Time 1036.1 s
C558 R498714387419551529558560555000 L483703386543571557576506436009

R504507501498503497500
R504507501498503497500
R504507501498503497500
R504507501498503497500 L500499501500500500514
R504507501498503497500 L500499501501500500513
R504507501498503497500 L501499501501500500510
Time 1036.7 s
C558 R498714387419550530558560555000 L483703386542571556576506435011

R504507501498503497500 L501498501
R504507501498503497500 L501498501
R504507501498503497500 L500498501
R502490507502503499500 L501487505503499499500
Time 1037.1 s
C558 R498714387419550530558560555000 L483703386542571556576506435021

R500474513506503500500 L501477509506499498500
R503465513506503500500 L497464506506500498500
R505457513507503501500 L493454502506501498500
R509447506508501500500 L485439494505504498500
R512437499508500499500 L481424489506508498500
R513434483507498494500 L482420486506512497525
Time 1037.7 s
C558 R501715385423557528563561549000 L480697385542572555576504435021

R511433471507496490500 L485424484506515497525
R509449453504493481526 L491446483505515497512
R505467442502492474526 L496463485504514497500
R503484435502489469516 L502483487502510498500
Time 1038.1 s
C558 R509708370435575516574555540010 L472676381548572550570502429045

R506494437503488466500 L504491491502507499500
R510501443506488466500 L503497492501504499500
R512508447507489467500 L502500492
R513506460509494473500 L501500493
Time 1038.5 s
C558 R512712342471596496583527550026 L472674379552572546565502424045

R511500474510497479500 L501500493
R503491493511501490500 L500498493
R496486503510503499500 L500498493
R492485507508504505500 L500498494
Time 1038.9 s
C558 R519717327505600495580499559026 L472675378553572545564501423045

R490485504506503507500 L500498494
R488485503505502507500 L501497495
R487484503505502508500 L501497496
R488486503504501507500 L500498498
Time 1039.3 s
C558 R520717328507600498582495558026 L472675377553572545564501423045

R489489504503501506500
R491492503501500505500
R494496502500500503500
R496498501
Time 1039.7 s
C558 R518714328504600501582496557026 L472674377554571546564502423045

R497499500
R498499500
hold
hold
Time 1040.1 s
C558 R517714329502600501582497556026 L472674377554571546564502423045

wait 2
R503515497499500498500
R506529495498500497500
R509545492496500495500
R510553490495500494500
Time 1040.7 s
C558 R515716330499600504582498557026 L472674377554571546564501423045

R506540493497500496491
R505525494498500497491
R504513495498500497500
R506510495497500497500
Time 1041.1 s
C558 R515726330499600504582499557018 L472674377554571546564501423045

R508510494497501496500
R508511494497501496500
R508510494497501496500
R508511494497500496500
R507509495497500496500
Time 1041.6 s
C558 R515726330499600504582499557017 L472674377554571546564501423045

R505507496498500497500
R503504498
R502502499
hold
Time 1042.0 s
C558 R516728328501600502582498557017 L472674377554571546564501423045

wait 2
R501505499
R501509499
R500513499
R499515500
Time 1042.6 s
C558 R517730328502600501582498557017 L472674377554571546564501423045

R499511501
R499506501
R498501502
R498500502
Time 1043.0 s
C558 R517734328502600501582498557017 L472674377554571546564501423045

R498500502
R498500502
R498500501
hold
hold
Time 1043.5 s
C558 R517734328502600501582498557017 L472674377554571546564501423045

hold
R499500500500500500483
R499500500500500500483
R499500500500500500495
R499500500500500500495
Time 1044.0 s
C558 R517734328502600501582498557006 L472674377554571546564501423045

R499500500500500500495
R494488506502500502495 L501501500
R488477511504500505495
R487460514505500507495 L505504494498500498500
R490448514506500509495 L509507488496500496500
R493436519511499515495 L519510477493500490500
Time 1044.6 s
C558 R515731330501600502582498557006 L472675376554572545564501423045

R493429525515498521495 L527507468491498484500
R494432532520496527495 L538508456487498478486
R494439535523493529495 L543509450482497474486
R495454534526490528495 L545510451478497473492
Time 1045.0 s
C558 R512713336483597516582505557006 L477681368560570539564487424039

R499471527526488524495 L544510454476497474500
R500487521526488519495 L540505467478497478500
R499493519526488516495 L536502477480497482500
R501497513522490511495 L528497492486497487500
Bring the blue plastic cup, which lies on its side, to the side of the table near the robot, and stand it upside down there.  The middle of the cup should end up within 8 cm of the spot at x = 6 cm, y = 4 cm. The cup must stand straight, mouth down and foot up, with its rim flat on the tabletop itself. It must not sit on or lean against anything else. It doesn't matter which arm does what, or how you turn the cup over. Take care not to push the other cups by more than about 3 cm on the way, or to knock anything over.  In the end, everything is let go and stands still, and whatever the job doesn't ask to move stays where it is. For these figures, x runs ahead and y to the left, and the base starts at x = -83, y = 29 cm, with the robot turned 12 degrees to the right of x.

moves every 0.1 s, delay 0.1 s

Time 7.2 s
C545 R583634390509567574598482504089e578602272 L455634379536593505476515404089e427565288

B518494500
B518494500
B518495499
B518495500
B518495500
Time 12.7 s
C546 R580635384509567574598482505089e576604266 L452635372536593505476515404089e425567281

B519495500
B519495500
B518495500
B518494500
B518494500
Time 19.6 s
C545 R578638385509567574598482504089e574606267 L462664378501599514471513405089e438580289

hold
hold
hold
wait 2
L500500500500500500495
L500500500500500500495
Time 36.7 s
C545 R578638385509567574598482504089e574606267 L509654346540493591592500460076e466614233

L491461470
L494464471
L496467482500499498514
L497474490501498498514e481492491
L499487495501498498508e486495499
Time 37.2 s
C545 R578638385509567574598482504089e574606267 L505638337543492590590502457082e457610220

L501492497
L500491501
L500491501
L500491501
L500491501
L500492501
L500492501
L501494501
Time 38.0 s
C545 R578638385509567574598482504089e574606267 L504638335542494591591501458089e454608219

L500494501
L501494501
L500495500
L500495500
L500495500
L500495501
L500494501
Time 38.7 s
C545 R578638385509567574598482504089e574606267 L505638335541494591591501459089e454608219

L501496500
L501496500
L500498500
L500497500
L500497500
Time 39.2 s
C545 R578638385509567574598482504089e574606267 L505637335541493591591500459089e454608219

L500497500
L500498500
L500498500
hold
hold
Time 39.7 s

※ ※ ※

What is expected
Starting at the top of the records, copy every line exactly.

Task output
Time 1036.1 s
C558 R498714387419551529558560555000 L483703386543571557576506436009

R504507501498503497500
R504507501498503497500
R504507501498503497500
R504507501498503497500 L500499501500500500514
R504507501498503497500 L500499501501500500513
R504507501498503497500 L501499501501500500510
Time 1036.7 s
C558 R498714387419550530558560555000 L483703386542571556576506435011

R504507501498503497500 L501498501
R504507501498503497500 L501498501
R504507501498503497500 L500498501
R502490507502503499500 L501487505503499499500
Time 1037.1 s
C558 R498714387419550530558560555000 L483703386542571556576506435021

R500474513506503500500 L501477509506499498500
R503465513506503500500 L497464506506500498500
R505457513507503501500 L493454502506501498500
R509447506508501500500 L485439494505504498500
R512437499508500499500 L481424489506508498500
R513434483507498494500 L482420486506512497525
Time 1037.7 s
C558 R501715385423557528563561549000 L480697385542572555576504435021

R511433471507496490500 L485424484506515497525
R509449453504493481526 L491446483505515497512
R505467442502492474526 L496463485504514497500
R503484435502489469516 L502483487502510498500
Time 1038.1 s
C558 R509708370435575516574555540010 L472676381548572550570502429045

R506494437503488466500 L504491491502507499500
R510501443506488466500 L503497492501504499500
R512508447507489467500 L502500492
R513506460509494473500 L501500493
Time 1038.5 s
C558 R512712342471596496583527550026 L472674379552572546565502424045

R511500474510497479500 L501500493
R503491493511501490500 L500498493
R496486503510503499500 L500498493
R492485507508504505500 L500498494
Time 1038.9 s
C558 R519717327505600495580499559026 L472675378553572545564501423045

R490485504506503507500 L500498494
R488485503505502507500 L501497495
R487484503505502508500 L501497496
R488486503504501507500 L500498498
Time 1039.3 s
C558 R520717328507600498582495558026 L472675377553572545564501423045

R489489504503501506500
R491492503501500505500
R494496502500500503500
R496498501
Time 1039.7 s
C558 R518714328504600501582496557026 L472674377554571546564502423045

R497499500
R498499500
hold
hold
Time 1040.1 s
C558 R517714329502600501582497556026 L472674377554571546564502423045

wait 2
R503515497499500498500
R506529495498500497500
R509545492496500495500
R510553490495500494500
Time 1040.7 s
C558 R515716330499600504582498557026 L472674377554571546564501423045

R506540493497500496491
R505525494498500497491
R504513495498500497500
R506510495497500497500
Time 1041.1 s
C558 R515726330499600504582499557018 L472674377554571546564501423045

R508510494497501496500
R508511494497501496500
R508510494497501496500
R508511494497500496500
R507509495497500496500
Time 1041.6 s
C558 R515726330499600504582499557017 L472674377554571546564501423045

R505507496498500497500
R503504498
R502502499
hold
Time 1042.0 s
C558 R516728328501600502582498557017 L472674377554571546564501423045

wait 2
R501505499
R501509499
R500513499
R499515500
Time 1042.6 s
C558 R517730328502600501582498557017 L472674377554571546564501423045

R499511501
R499506501
R498501502
R498500502
Time 1043.0 s
C558 R517734328502600501582498557017 L472674377554571546564501423045

R498500502
R498500502
R498500501
hold
hold
Time 1043.5 s
C558 R517734328502600501582498557017 L472674377554571546564501423045

hold
R499500500500500500483
R499500500500500500483
R499500500500500500495
R499500500500500500495
Time 1044.0 s
C558 R517734328502600501582498557006 L472674377554571546564501423045

R499500500500500500495
R494488506502500502495 L501501500
R488477511504500505495
R487460514505500507495 L505504494498500498500
R490448514506500509495 L509507488496500496500
R493436519511499515495 L519510477493500490500
Time 1044.6 s
C558 R515731330501600502582498557006 L472675376554572545564501423045

R493429525515498521495 L527507468491498484500
R494432532520496527495 L538508456487498478486
R494439535523493529495 L543509450482497474486
R495454534526490528495 L545510451478497473492
Time 1045.0 s
C558 R512713336483597516582505557006 L477681368560570539564487424039

R499471527526488524495 L544510454476497474500
R500487521526488519495 L540505467478497478500
R499493519526488516495 L536502477480497482500
R501497513522490511495 L528497492486497487500
Bring the blue plastic cup, which lies on its side, to the side of the table near the robot, and stand it upside down there.  The middle of the cup should end up within 8 cm of the spot at x = 6 cm, y = 4 cm. The cup must stand straight, mouth down and foot up, with its rim flat on the tabletop itself. It must not sit on or lean against anything else. It doesn't matter which arm does what, or how you turn the cup over. Take care not to push the other cups by more than about 3 cm on the way, or to knock anything over.  In the end, everything is let go and stands still, and whatever the job doesn't ask to move stays where it is. For these figures, x runs ahead and y to the left, and the base starts at x = -83, y = 29 cm, with the robot turned 12 degrees to the right of x.

moves every 0.1 s, delay 0.1 s

Time 7.2 s
C545 R583634390509567574598482504089e578602272 L455634379536593505476515404089e427565288

B518494500
B518494500
B518495499
B518495500
B518495500
Time 12.7 s
C546 R580635384509567574598482505089e576604266 L452635372536593505476515404089e425567281

B519495500
B519495500
B518495500
B518494500
B518494500
Time 19.6 s
C545 R578638385509567574598482504089e574606267 L462664378501599514471513405089e438580289

hold
hold
hold
wait 2
L500500500500500500495
L500500500500500500495
Time 36.7 s
C545 R578638385509567574598482504089e574606267 L509654346540493591592500460076e466614233

L491461470
L494464471
L496467482500499498514
L497474490501498498514e481492491
L499487495501498498508e486495499
Time 37.2 s
C545 R578638385509567574598482504089e574606267 L505638337543492590590502457082e457610220

L501492497
L500491501
L500491501
L500491501
L500491501
L500492501
L500492501
L501494501
Time 38.0 s
C545 R578638385509567574598482504089e574606267 L504638335542494591591501458089e454608219

L500494501
L501494501
L500495500
L500495500
L500495500
L500495501
L500494501
Time 38.7 s
C545 R578638385509567574598482504089e574606267 L505638335541494591591501459089e454608219

L501496500
L501496500
L500498500
L500497500
L500497500
Time 39.2 s
C545 R578638385509567574598482504089e574606267 L505637335541493591591500459089e454608219

L500497500
L500498500
L500498500
hold
hold
Time 39.7 s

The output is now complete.